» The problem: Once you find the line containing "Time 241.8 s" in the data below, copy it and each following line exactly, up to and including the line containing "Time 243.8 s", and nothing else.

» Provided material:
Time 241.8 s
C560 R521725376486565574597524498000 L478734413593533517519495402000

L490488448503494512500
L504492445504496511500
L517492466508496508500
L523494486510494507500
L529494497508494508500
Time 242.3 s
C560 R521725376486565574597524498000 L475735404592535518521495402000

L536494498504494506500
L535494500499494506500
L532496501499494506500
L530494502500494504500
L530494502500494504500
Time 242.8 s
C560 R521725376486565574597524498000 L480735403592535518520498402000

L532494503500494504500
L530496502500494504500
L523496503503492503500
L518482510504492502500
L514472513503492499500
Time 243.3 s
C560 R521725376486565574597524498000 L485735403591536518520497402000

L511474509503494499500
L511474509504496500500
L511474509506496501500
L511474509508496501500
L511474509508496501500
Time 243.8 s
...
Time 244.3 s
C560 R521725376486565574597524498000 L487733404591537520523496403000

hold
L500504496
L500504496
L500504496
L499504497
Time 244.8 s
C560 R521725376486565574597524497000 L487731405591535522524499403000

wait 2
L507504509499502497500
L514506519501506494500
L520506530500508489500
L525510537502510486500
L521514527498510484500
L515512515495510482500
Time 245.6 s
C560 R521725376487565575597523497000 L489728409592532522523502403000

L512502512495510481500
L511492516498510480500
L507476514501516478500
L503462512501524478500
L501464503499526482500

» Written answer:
Time 241.8 s
C560 R521725376486565574597524498000 L478734413593533517519495402000

L490488448503494512500
L504492445504496511500
L517492466508496508500
L523494486510494507500
L529494497508494508500
Time 242.3 s
C560 R521725376486565574597524498000 L475735404592535518521495402000

L536494498504494506500
L535494500499494506500
L532496501499494506500
L530494502500494504500
L530494502500494504500
Time 242.8 s
C560 R521725376486565574597524498000 L480735403592535518520498402000

L532494503500494504500
L530496502500494504500
L523496503503492503500
L518482510504492502500
L514472513503492499500
Time 243.3 s
C560 R521725376486565574597524498000 L485735403591536518520497402000

L511474509503494499500
L511474509504496500500
L511474509506496501500
L511474509508496501500
L511474509508496501500
Time 243.8 s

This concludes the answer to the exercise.